Unfair labour practices: Benefits – where are we?
The CCMA may arbitrate disputes relating to unfair labour practices involving the provision of benefits to employees. If an employee feels that her employer acted unfairly in the provision of benefits due to her, she may declare a dispute at the CCMA. However, where the benefit is purely discretionary, she has no course of action under section186(2)(a) of the Labour Relations Act 66 of 1995 (LRA). The interpretation of the term “benefits” has historically been a bone of contention. The Labour Appeal Court (LAC) has adjudicated on its interpretation.
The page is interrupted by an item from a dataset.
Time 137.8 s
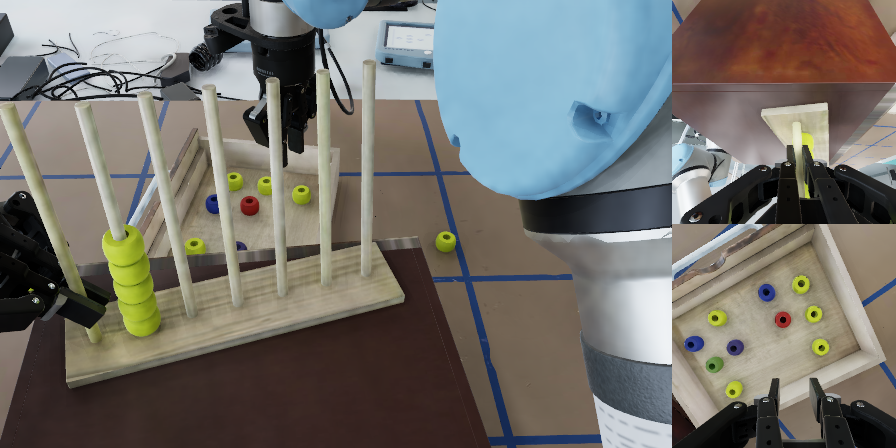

Despite this, the Labour Court (the Court) has found a way of departing from this interpretation.
In HOSPERSA v Northern Cape Provincial Administration (2000) 21 ILJ 1066 (LAC) the LAC held that “benefits” may be divided into two categories:
(1) benefits which are the subject of rights-based disputes
(2) benefits which are the subject of interest-based disputes. The former category concerns disputes where the benefit in question is legally due to the employee (either through contract or through some statutory entitlement).
The latter category concerns benefits to which the employee is not yet contractually entitled (although he may wish to be). The LAC held that the correct place to raise an interest-based dispute is at the negotiating table (for example, negotiating that each worker receives a free meal per shift). If the employee’s contract does not provide for free meals then the CCMA has no power to adjudicate a claim for free meals because the employee has no right to assert.
In G4 Security v NASGAWU (unreported case DA 3/08), the LAC considered a situation where an employer who had previously provided free meals to his staff subsequently withdrew those free meals. Following the principle laid down in HOSPERSA, the LAC held that the CCMA has no jurisdiction to resolve such a dispute because the parties could not prove that the free meal was ever a term of the employees’ contract of employment.
However, two decisions of the Court have departed from the principle laid down in HOSPERSA. In Protekon v CCMA [2005] 7 BLLR 703 (LC), the Court held that certain travel concessions constituted “benefits” within the meaning of the LRA even though those concessions were not contractually due to the employees. In this case, the employer’s unilateral withdrawal of this benefit, without consultation with the relevant employees, was considered an unfair labour practice and the employees were compensated accordingly. In the recent case of IMAATU v Umhlathuze Municipality (unreported case D 644/09), the Court follows the decision in Protekon stating that withholding an acting allowance which was granted to the same employee on a different occasion constituted an unfair labour practice (notwithstanding that the acting allowance was never contractually due to the employee).
The judges in IMAATU and Protekon both consider that HOSPERSA too narrowly confines the definition of interest-based disputes. They consider that interest-based disputes should further be divided into instances where a) the employer regularly exercises a discretion to provide a non-contractual benefit, and b) where no such benefit has ever existed before. While the latter should probably be the subject of negotiation, the judges consider that the former may be adjudicated on by the CCMA because the LRA demands that such a discretion be exercised fairly.
However, notwithstanding the more nuanced approach taken by the Court in IMAATU and Protekon, the precedent laid down by the LAC in HOSPERSA and G4 Security is still binding law, despite criticism thereof. Until the decision in HOSPERSA is overturned, only a dispute regarding benefits that arises from contract or statute may be arbitrated in the CCMA. Nevertheless, employers are cautioned on a seemingly growing movement to depart from the HOSPERSA judgment. Employers seeking to amend practices involving the provision of benefits ought to consider the legal impact of such a decision before implementing changes.